I have a question that leads on from observations on non-collapsible odds ratios. Let’s start with Greenlands example:
This figure demonstrates the flow of stratification (X is the exposure and Y is the outcome) and clearly the unconditional OR (2.25) differs from the ones conditioned on Z (2.67) and the reason is quite clear - the unconditional OR is subject to how Z redistributes across strata of X given that both X and Z are prognostic for Y. Thus the OR of 2.25 is simply an “average” OR when we do not measure other prognostic factors and Z while the conditional OR is the “average” OR when we do not measure other prognostic factors except Z. Thus we can agree that non-collapsibility implies that this is a true effect measure and collapsibility implies otherwise.

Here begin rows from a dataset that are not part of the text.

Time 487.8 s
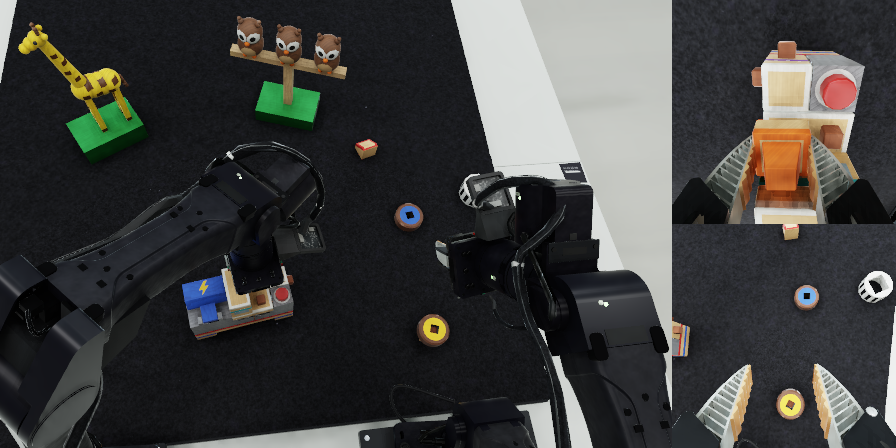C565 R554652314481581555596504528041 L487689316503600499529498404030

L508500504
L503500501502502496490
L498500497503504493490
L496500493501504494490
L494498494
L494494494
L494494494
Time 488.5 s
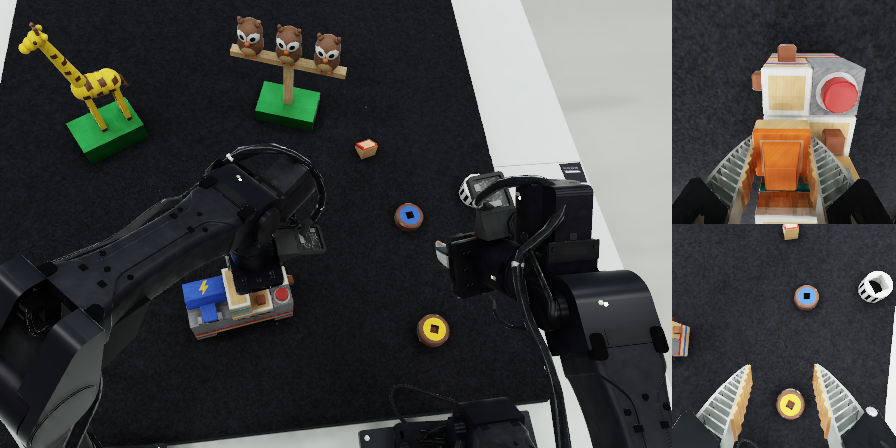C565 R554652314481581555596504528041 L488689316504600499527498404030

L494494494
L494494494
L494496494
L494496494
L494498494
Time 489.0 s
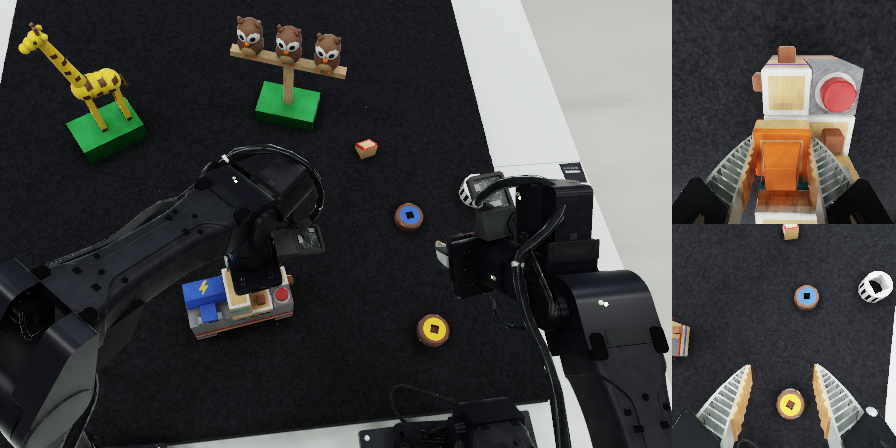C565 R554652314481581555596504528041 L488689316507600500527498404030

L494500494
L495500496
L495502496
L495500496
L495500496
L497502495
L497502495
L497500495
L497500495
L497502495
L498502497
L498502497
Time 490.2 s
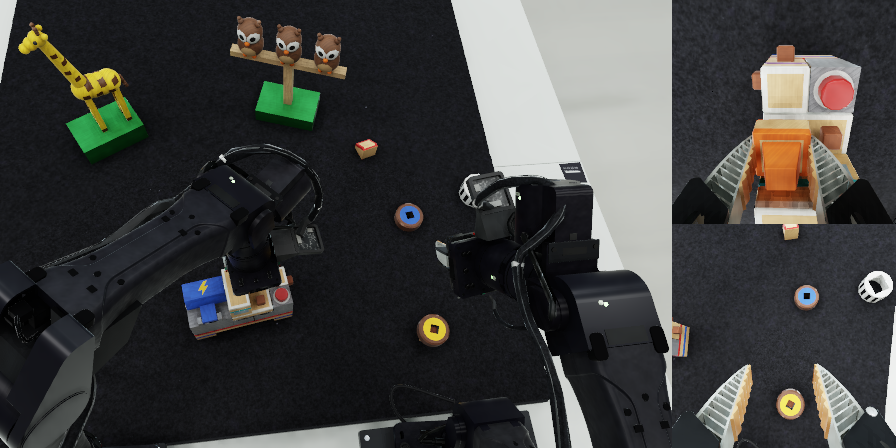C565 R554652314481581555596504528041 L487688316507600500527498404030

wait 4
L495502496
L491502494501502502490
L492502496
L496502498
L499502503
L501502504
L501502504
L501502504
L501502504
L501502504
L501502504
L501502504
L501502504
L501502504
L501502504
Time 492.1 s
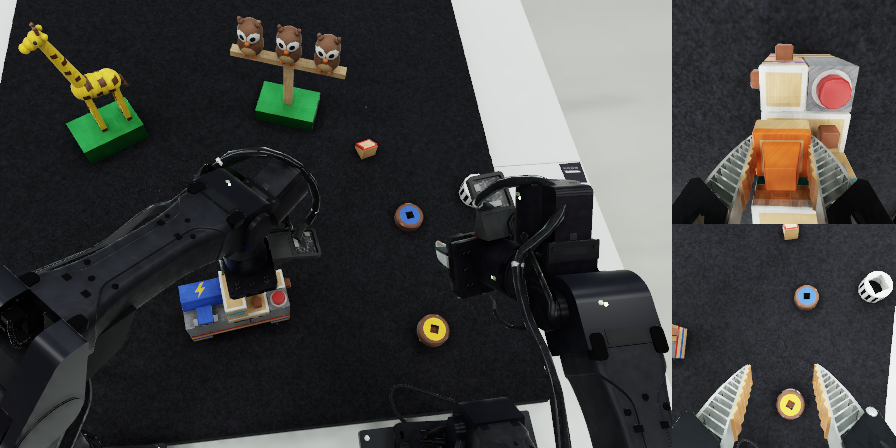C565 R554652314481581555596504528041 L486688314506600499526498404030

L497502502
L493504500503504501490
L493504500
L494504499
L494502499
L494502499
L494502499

Having introduced this lets analyze the Greenland example using logistic regression and a sample size of one million:
We get the ORs as expected
1.X 2.67
1.Z 6
X#Z 1
_cons 0.25 (baseline odds)
These are the same results from Greenland
Now lets randomly select a sample of 400 from this million participants and run the regression again
We get the ORs as follows
1.X 1.30
1.Z 2.74
X#Z 2.76 (P=0.022)
_cons 0.46 (baseline odds)
Without the interaction we get back to a closer estimation of reality which is:
1.X 2.13
1.Z 4.35
_cons 0.35 (baseline odds)
Each time we select a sample of 400 this interaction term varies widely. The average OR remains reasonable without the interaction but seems ridiculous with it and the interaction is basically a consequence of random redistribution of strata so does this mean that interactions are not meaningful since they are simply due to random error?